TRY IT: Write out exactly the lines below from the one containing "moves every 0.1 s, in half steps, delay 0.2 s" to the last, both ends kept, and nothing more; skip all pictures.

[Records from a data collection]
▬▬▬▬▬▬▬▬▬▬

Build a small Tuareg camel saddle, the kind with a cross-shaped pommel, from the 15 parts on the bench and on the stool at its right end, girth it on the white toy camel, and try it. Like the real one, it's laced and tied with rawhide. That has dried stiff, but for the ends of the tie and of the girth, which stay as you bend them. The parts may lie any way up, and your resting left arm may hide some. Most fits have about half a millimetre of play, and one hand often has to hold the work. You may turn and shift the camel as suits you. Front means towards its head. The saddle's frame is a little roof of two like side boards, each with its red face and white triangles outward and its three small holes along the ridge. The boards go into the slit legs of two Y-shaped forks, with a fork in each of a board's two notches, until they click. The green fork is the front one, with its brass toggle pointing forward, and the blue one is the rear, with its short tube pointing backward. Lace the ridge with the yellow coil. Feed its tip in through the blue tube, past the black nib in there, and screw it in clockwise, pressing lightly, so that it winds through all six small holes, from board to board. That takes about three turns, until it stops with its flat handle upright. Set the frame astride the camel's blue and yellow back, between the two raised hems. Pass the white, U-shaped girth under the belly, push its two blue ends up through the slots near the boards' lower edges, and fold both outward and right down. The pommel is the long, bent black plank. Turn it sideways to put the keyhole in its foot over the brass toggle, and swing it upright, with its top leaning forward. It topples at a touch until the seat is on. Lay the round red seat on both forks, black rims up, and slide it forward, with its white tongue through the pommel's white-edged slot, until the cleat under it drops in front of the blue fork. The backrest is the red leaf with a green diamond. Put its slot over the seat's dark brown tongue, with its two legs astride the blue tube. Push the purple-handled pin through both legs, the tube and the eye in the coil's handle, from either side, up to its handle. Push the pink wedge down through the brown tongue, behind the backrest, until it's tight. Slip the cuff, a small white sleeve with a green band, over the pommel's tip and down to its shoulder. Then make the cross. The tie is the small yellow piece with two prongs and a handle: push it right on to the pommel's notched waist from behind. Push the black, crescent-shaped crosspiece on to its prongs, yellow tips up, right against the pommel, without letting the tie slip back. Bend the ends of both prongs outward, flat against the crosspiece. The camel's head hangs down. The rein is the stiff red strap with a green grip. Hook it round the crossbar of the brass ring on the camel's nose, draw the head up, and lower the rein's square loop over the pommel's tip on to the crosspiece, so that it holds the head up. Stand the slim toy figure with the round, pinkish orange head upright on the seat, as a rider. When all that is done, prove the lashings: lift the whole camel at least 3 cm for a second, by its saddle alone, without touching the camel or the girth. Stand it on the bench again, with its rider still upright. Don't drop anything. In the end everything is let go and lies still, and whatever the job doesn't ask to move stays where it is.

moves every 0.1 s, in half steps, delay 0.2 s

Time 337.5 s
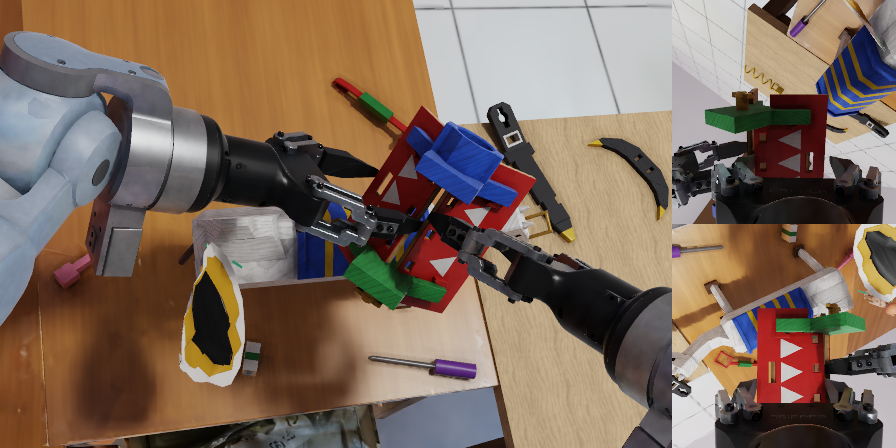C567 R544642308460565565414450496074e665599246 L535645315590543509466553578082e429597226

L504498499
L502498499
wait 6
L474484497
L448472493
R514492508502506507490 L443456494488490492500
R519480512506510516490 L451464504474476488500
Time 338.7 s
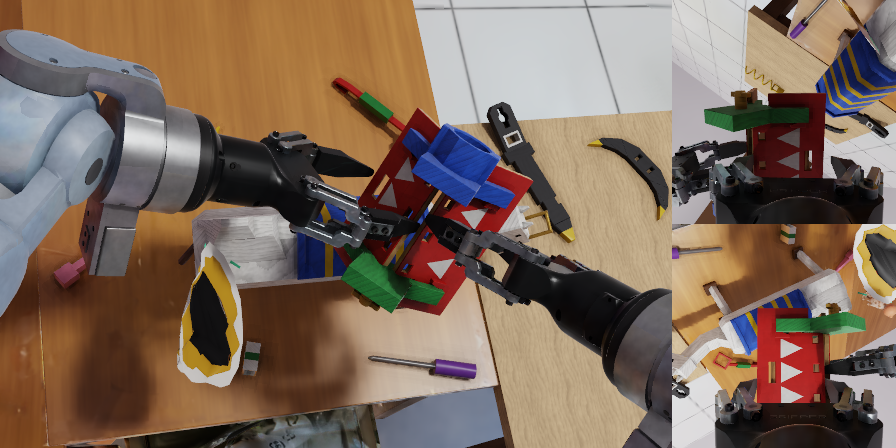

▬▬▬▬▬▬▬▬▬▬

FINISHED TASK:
moves every 0.1 s, in half steps, delay 0.2 s

Time 337.5 s
C567 R544642308460565565414450496074e665599246 L535645315590543509466553578082e429597226

L504498499
L502498499
wait 6
L474484497
L448472493
R514492508502506507490 L443456494488490492500
R519480512506510516490 L451464504474476488500
Time 338.7 s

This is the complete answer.